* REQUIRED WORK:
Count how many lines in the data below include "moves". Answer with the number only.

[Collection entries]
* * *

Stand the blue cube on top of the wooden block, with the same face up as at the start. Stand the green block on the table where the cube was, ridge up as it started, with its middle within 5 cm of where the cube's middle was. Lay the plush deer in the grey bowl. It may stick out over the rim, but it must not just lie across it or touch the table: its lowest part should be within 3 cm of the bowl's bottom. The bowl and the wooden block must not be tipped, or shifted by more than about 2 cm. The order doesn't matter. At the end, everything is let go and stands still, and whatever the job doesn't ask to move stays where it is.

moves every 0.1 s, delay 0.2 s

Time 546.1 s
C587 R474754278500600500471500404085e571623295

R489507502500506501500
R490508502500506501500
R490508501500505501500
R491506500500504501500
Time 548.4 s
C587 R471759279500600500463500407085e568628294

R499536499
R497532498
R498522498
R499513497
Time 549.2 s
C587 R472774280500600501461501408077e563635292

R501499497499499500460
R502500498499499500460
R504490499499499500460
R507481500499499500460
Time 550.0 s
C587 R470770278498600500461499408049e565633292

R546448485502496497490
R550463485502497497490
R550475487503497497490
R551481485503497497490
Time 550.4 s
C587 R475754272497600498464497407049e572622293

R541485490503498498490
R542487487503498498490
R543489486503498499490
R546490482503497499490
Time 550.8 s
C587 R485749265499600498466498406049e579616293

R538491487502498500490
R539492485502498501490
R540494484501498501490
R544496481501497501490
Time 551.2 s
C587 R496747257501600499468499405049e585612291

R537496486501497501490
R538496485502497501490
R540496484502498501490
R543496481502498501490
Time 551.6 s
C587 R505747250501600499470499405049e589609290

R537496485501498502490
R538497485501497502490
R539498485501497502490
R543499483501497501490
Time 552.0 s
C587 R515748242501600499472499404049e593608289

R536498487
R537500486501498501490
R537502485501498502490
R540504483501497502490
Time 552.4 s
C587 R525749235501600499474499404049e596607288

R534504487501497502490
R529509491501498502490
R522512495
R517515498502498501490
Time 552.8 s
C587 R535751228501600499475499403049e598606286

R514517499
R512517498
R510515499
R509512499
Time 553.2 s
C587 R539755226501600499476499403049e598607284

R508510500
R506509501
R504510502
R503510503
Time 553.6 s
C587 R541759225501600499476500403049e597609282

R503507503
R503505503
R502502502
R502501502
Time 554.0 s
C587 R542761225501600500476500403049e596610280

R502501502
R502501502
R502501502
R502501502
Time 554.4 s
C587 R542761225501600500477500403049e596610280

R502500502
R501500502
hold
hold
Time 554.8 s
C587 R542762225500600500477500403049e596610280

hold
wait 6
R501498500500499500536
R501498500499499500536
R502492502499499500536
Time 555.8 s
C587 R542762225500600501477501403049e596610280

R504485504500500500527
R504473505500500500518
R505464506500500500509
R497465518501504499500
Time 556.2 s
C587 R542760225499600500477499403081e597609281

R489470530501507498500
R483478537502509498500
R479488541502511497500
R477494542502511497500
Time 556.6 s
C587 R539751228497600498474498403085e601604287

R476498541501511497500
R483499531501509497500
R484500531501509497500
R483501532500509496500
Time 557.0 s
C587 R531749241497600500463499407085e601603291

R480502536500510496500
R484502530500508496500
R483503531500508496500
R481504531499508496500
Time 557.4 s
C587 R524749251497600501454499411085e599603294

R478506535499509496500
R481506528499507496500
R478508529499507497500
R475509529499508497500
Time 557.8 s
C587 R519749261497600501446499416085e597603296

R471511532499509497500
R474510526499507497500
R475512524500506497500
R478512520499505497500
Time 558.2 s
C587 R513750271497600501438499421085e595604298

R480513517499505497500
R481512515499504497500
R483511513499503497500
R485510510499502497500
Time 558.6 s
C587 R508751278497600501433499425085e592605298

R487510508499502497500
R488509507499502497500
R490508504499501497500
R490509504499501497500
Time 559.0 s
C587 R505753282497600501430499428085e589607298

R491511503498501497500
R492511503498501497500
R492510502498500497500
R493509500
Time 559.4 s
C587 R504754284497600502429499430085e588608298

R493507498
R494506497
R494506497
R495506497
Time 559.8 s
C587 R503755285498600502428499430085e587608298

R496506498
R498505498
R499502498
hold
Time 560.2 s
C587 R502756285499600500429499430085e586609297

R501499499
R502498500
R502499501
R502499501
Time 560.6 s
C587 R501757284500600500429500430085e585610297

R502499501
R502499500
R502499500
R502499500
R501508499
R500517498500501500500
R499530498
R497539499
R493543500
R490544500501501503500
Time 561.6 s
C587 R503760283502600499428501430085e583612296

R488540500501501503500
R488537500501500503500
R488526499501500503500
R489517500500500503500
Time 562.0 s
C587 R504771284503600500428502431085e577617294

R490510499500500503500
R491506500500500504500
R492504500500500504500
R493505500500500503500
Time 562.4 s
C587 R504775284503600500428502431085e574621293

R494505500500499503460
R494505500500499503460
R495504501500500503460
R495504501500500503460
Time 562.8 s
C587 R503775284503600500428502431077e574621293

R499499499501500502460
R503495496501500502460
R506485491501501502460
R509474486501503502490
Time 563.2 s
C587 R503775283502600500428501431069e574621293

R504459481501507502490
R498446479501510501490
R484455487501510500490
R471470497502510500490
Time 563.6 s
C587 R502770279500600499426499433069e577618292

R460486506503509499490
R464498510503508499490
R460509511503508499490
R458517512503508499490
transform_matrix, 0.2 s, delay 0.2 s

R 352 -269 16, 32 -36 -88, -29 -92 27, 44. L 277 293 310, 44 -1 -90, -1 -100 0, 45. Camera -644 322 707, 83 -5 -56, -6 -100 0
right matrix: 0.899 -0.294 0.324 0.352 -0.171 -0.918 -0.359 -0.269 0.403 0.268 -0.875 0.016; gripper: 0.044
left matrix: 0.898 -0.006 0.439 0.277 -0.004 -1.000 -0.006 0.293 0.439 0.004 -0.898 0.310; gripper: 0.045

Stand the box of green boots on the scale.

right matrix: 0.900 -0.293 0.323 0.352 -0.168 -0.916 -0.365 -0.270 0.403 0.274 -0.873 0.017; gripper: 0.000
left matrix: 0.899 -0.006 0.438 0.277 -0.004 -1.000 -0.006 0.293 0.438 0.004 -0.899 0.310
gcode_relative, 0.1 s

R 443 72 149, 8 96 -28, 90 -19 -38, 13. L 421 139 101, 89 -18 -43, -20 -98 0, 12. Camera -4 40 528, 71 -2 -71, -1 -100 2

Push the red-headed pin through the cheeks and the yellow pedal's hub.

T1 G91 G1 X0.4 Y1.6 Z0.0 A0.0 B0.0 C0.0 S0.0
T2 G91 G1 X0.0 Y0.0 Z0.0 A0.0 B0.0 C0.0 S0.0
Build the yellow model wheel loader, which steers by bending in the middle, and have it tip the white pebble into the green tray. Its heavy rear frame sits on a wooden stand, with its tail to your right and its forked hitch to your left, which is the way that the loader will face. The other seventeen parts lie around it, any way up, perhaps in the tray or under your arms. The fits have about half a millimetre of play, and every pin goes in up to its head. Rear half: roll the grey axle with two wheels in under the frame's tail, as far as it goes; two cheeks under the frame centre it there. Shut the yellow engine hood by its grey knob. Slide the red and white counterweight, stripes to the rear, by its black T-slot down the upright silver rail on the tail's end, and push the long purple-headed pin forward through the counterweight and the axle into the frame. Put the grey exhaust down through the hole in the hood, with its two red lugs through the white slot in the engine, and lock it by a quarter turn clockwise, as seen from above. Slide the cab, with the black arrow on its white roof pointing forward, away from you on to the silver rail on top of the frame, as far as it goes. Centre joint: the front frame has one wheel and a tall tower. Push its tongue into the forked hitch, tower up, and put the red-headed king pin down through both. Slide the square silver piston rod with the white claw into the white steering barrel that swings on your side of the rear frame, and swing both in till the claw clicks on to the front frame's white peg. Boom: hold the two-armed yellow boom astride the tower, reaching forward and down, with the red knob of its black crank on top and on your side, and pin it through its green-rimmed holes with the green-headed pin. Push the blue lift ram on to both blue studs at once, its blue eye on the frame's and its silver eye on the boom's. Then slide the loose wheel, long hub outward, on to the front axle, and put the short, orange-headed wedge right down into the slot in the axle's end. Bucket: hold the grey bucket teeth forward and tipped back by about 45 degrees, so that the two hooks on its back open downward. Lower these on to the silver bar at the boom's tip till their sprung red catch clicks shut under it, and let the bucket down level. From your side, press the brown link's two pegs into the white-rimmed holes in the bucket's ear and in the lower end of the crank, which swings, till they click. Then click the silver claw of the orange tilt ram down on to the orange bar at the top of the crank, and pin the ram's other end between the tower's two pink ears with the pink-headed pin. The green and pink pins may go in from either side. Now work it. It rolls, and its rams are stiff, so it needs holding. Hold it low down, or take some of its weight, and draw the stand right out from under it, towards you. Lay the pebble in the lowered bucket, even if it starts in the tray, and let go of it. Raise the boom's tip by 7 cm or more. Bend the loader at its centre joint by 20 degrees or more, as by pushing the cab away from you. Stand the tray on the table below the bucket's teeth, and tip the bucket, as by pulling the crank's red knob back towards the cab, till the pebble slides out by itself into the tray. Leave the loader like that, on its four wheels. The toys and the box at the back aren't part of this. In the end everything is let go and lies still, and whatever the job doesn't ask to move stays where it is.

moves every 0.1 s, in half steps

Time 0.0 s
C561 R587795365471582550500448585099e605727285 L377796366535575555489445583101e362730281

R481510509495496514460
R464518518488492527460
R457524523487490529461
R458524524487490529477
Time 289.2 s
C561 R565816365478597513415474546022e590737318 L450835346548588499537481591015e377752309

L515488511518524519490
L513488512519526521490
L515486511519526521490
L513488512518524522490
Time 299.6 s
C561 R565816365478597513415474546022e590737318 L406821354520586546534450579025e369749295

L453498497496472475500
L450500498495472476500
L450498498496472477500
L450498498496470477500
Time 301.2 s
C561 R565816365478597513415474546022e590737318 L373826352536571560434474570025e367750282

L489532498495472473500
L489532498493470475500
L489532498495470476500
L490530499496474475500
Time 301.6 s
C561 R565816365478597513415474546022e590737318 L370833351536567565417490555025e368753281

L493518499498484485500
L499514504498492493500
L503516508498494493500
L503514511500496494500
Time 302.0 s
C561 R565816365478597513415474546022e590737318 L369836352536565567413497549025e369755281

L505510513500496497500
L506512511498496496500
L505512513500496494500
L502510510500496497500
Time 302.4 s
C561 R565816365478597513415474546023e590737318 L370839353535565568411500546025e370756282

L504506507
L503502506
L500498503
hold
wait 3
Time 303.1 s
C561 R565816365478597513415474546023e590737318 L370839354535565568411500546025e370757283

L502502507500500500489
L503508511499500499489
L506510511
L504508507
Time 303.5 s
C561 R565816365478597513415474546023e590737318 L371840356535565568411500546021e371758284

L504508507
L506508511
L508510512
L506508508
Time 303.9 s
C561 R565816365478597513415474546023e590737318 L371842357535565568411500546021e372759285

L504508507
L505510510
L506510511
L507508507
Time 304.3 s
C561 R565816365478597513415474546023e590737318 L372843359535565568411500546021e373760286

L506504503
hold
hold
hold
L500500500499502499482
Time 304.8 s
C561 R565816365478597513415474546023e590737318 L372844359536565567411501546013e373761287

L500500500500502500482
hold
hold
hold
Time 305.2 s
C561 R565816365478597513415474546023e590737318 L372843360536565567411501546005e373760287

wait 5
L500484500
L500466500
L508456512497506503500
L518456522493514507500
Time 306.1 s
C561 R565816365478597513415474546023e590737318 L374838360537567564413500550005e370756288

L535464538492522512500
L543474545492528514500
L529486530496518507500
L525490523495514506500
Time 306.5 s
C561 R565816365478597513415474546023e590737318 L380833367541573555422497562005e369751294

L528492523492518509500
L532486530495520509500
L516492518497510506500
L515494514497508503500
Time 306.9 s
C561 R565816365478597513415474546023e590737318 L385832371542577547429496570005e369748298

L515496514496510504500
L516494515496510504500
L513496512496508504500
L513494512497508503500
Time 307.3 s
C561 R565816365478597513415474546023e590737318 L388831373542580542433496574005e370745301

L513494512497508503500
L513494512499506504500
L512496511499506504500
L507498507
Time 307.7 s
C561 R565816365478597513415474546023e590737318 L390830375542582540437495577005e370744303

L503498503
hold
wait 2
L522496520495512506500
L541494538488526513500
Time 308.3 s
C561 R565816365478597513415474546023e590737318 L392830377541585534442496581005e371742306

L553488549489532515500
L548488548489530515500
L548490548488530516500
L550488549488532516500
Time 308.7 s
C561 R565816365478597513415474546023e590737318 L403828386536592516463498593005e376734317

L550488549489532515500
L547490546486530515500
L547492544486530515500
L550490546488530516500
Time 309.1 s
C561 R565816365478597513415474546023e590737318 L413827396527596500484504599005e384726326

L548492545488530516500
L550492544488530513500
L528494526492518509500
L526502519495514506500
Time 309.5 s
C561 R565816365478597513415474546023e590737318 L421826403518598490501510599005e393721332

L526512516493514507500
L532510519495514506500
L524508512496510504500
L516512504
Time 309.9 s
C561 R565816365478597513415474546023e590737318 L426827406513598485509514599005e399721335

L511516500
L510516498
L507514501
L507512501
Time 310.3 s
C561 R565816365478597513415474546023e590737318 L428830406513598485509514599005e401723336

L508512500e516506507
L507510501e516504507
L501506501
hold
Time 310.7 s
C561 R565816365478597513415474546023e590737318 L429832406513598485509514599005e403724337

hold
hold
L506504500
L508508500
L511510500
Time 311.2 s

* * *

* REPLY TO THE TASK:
2